David Williamson
The 2005 Vilhelm Bjerknes Medal is awarded to David Williamson as a pioneer and leading expert in the field of atmospheric general circulation modelling for weather and climate and in recognition of his leadership role in global modelling community activities.
David Williamson is one of the pioneers of the present-day discretization methods used in numerical modelling of the atmosphere. At the dawn of the age of the development of numerical methods for the atmospheric primitive equations, in the late sixties, Williamson has addressed the problems of discretization on a sphere exploring – at the same time but independently from Robert Sadourny – the use of geodesic or hexagonal grids. It is only today, 35 years later, that hexagonal and related regular geodesic grids have become highly popular and more and more widely used, testifying to the foresight Williamson displayed at this early time. Another area in which Williamson made his mark is that of initialization techniques for the global atmospheric modelling. His work with Clive Temperton on normal mode techniques had distinctly moved this crucial field forward. David, to colleagues known as Dave, was also a leader in the development of semi-Lagrangian techniques, today used in a large number of modelling centres. Possibly his most widely used contribution is a series of numerical tests designed to expose the strengths and weaknesses of new numerical techniques, tests that have come to play a central role worldwide in the field of atmospheric modelling, enabling the skill of basic model numerics to be assessed in a consistent way.
Among David’s numerous publications are a series of reviews that have achieved great prominence. Some of them, e.g., a recent very extensive review chapter coauthored by René Laprise, may well offer the most authoritative up-to-date exposition of the numerical design approaches used in atmospheric models, so that they are routinely used in academic environments and in operational numerical weather prediction development efforts.

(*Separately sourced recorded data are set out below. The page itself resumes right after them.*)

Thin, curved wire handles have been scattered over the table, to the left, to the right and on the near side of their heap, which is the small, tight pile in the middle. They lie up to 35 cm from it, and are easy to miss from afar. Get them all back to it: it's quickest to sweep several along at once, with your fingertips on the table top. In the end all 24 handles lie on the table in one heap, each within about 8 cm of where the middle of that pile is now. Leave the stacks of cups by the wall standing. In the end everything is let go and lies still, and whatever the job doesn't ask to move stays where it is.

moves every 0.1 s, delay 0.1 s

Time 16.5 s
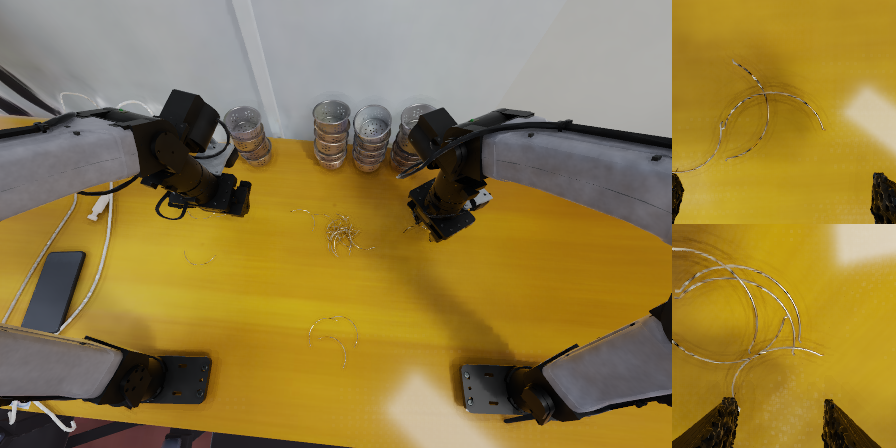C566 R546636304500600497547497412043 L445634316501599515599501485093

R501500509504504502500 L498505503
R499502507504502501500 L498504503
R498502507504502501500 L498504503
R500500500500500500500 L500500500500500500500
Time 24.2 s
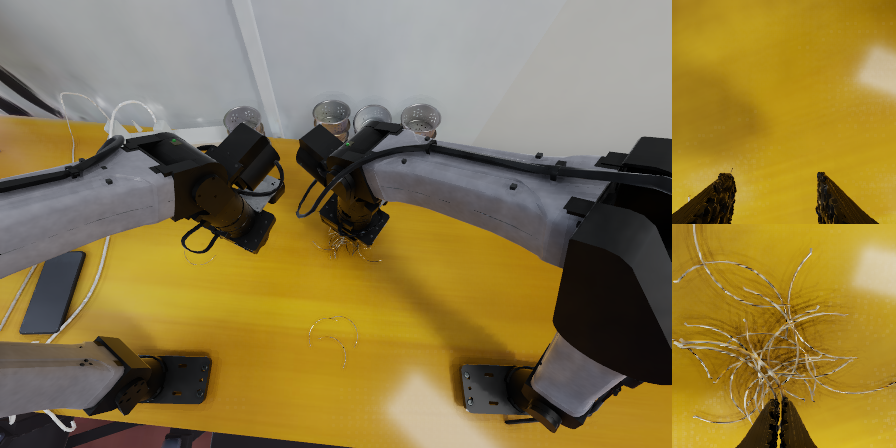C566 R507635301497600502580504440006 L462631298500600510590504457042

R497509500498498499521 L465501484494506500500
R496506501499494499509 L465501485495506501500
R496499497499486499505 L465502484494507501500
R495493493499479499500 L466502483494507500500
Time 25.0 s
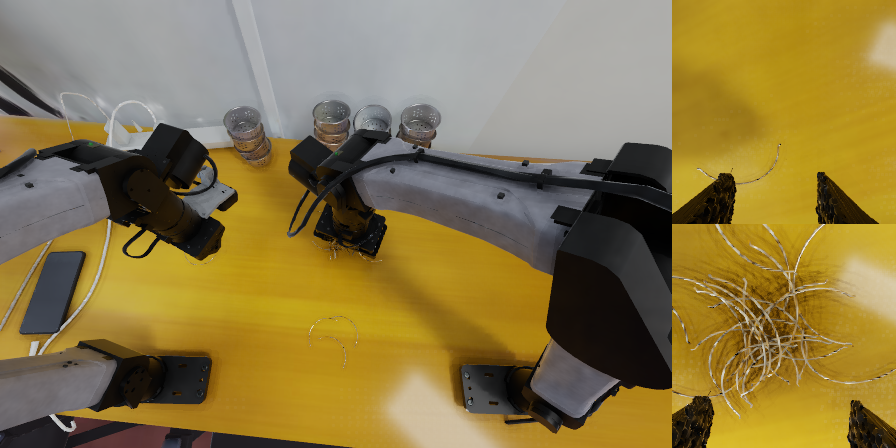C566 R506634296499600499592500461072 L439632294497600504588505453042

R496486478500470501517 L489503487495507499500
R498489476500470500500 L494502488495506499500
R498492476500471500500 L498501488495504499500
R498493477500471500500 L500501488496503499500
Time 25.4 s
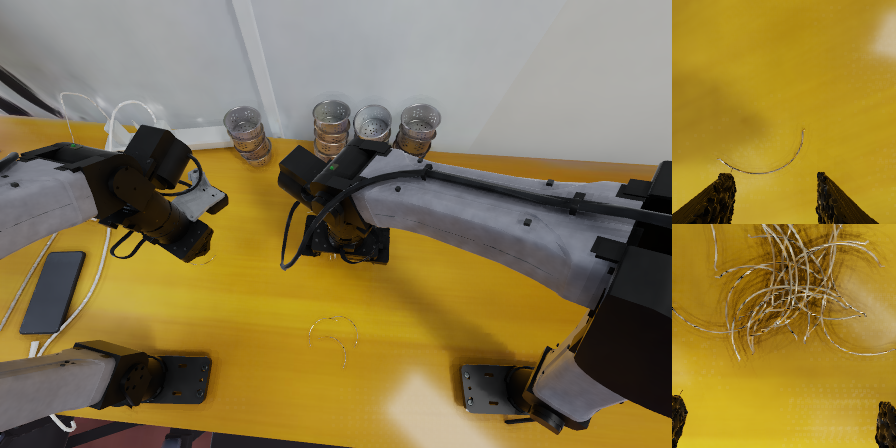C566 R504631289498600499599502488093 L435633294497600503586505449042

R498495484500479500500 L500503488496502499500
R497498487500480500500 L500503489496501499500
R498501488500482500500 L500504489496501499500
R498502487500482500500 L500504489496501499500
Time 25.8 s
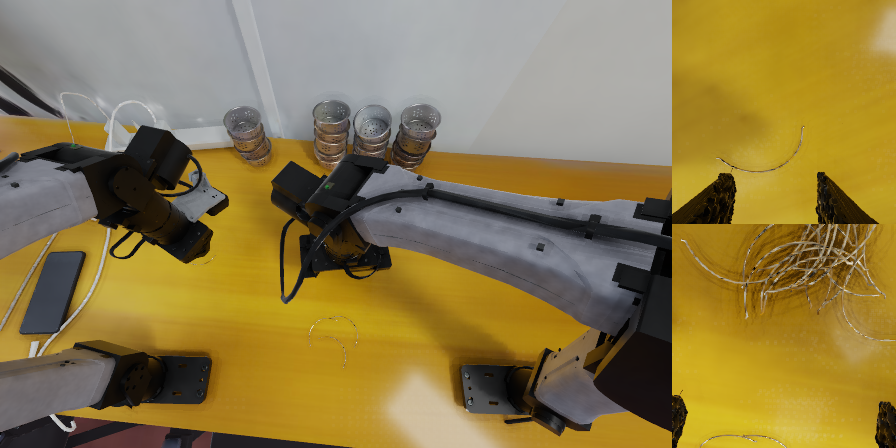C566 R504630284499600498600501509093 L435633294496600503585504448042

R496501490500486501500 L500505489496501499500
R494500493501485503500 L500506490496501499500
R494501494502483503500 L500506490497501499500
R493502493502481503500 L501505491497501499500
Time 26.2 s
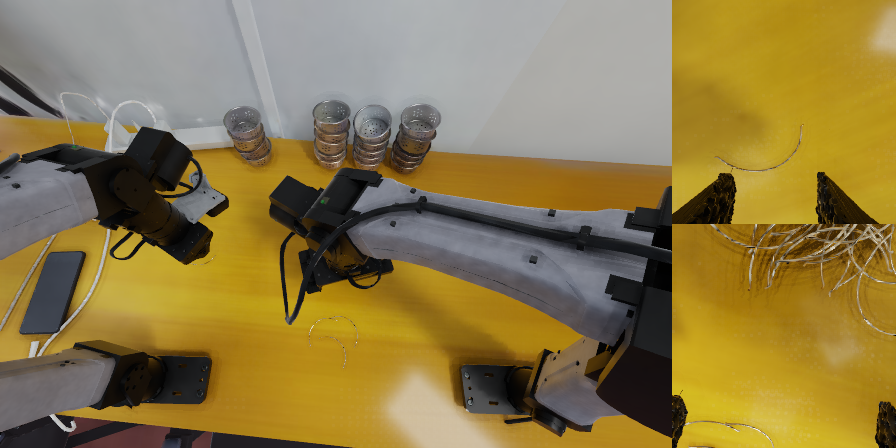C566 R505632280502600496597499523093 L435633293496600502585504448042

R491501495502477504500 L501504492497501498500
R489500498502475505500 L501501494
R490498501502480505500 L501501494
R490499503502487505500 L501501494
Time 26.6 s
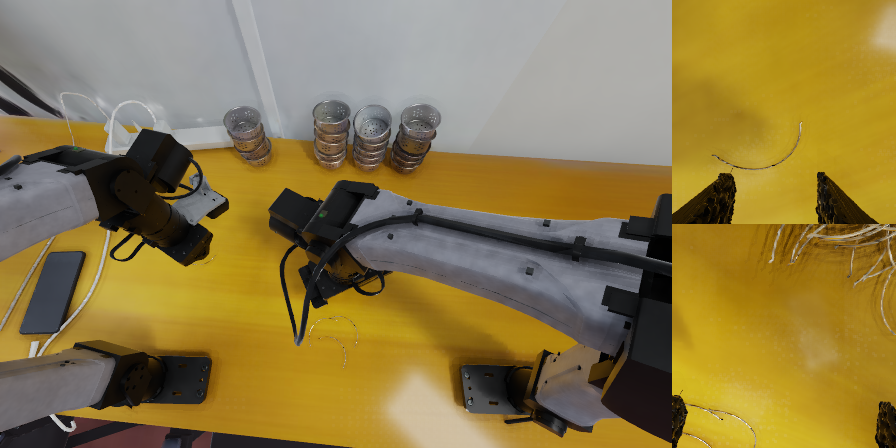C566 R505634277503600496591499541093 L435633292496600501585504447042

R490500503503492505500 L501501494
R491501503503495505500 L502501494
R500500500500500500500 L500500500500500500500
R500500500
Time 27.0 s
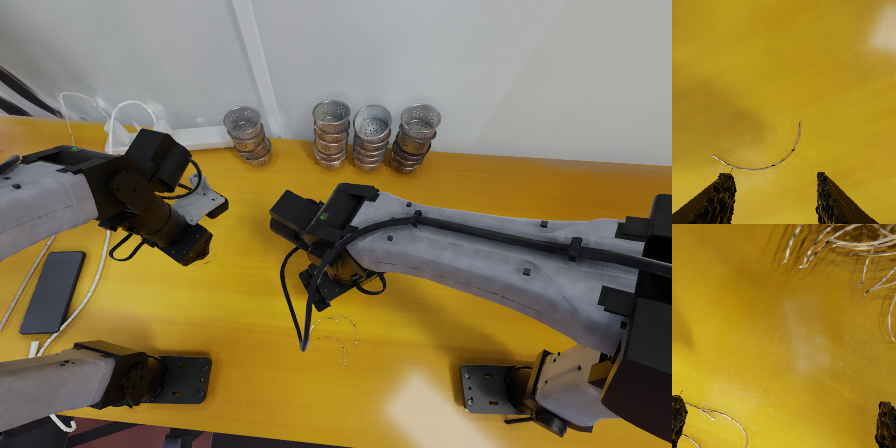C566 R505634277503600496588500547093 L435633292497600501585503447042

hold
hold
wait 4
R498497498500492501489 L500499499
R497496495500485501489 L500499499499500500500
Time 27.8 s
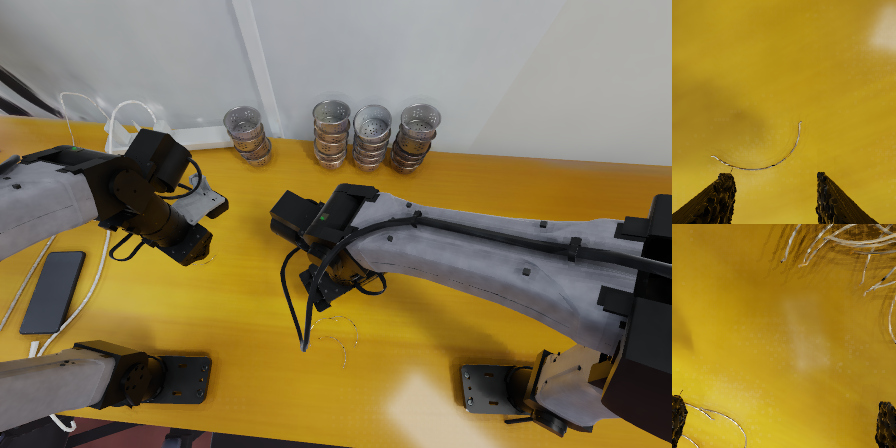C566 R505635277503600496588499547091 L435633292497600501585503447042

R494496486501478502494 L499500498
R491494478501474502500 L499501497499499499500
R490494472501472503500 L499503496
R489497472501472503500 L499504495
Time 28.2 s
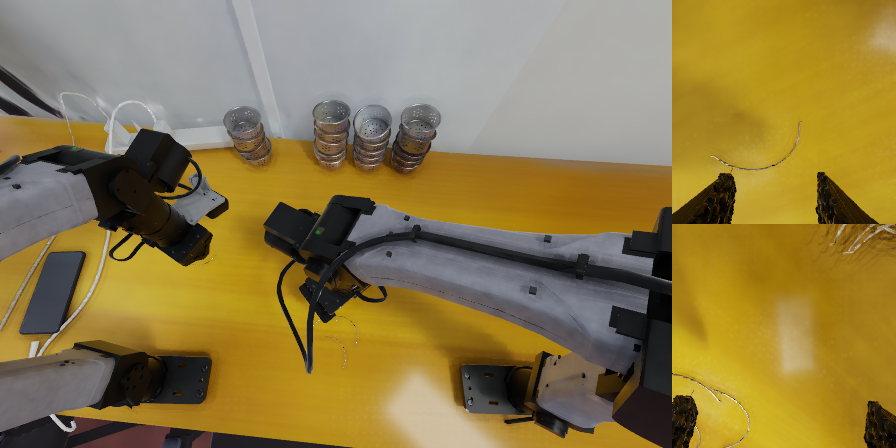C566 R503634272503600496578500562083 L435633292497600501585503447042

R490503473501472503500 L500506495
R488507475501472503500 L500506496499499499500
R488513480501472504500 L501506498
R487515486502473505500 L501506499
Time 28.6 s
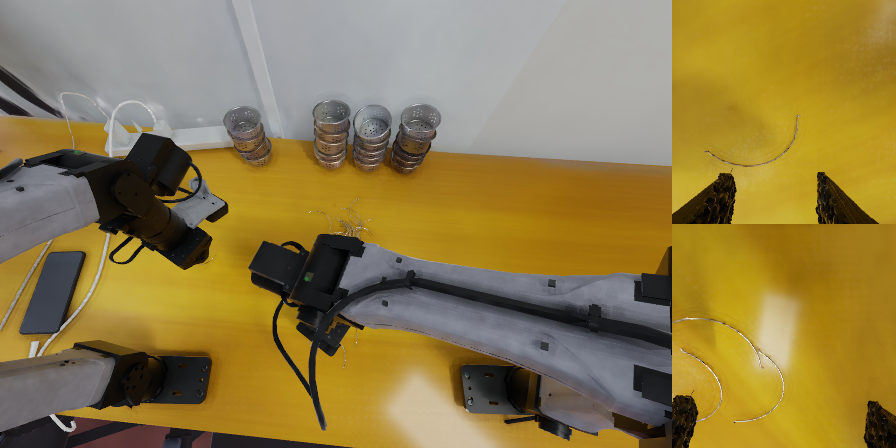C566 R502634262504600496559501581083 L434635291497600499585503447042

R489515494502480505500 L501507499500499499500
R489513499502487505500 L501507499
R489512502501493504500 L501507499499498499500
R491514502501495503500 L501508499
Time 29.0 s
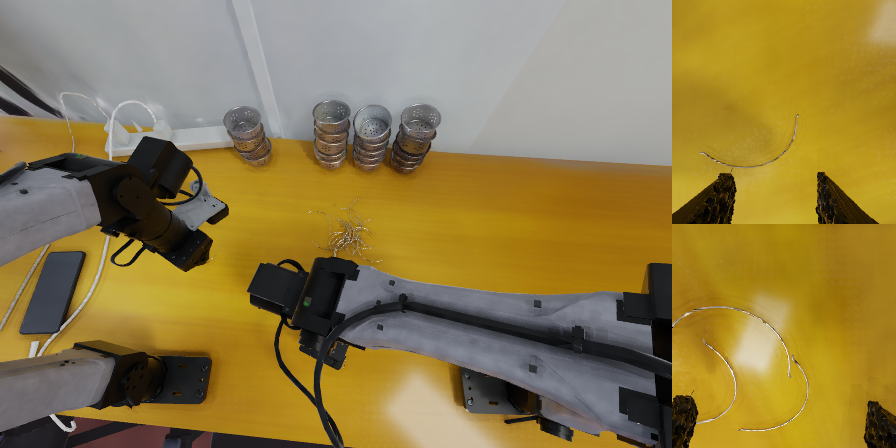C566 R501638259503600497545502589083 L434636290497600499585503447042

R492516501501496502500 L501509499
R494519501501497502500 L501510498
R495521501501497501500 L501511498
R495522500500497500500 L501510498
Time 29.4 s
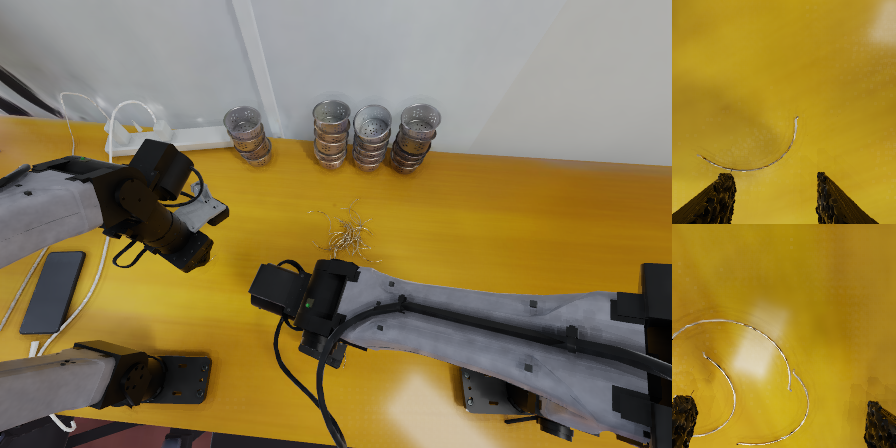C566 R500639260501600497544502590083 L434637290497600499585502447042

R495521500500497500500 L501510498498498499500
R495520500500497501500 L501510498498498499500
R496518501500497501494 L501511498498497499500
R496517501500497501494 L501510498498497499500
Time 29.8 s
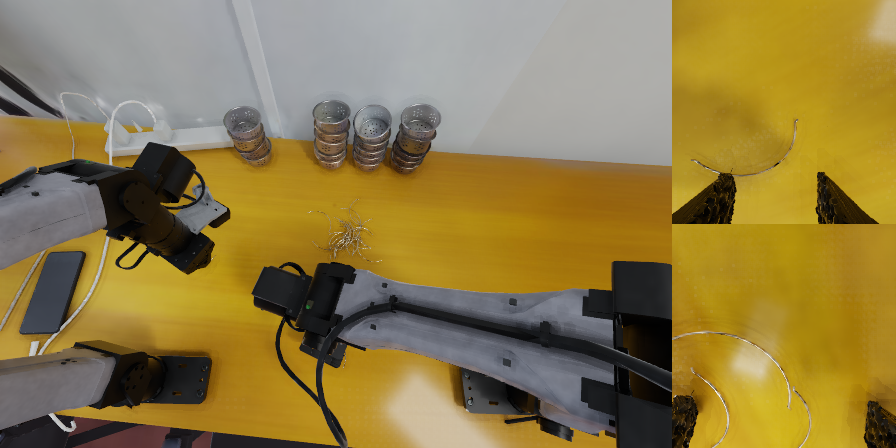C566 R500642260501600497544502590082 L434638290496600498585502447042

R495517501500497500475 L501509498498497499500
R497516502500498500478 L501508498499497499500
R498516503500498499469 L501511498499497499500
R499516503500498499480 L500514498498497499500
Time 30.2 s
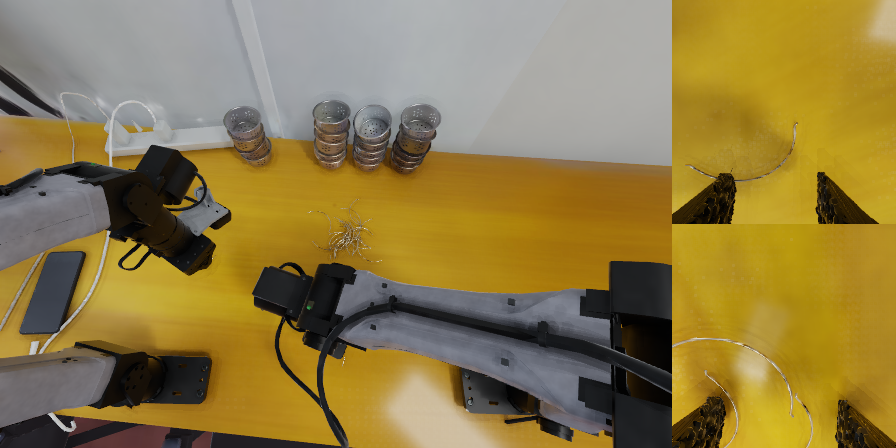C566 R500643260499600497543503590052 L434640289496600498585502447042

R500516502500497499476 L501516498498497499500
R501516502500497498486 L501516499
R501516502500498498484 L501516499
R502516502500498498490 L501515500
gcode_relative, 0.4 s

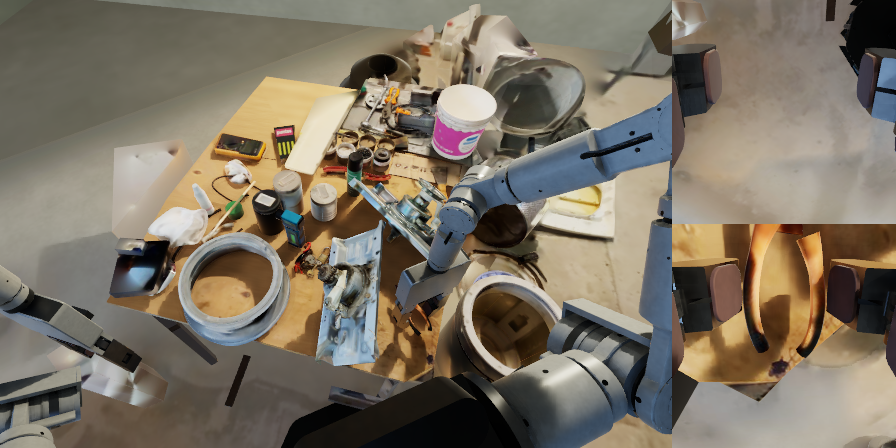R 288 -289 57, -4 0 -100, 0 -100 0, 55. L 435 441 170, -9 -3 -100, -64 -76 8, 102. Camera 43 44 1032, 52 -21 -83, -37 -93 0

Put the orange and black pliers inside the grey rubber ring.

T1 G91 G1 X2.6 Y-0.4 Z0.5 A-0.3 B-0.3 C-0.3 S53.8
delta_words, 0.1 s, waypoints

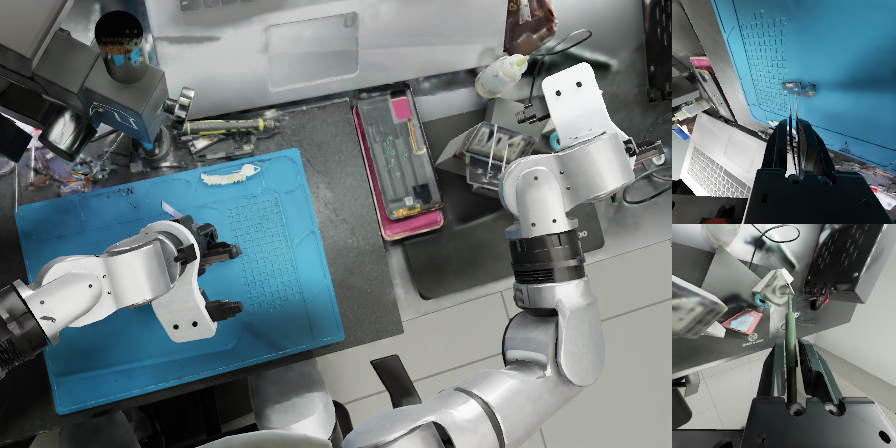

Williamson’s leadership role in many community activities has been crucial in raising those to an international stature, and had visibly benefited the progress of the field. Among those are his essential contribution in making the National Center for Atmospheric Research (NCAR) modelling capabilities available to the academic community via the NCAR Community Climate/ Community Forecast Model mechanism; his steady, over many years, contributions to WMO’s Joint Scientific Committee’s Working Group for Numerical Experimentation; his lead role in still other high-profile international activities, such as the AMIP (Atmospheric Model Intercomparison Project), and the newly formed Aqua-Planet initiative; and finally his critical role in establishing and running the regular Partial Differential Equations on the Sphere (PDEs) workshops, a gathering of the highest international stature bringing together numerical modellers from the atmospheric sciences, ocean sciences, and other branches of fluid dynamics.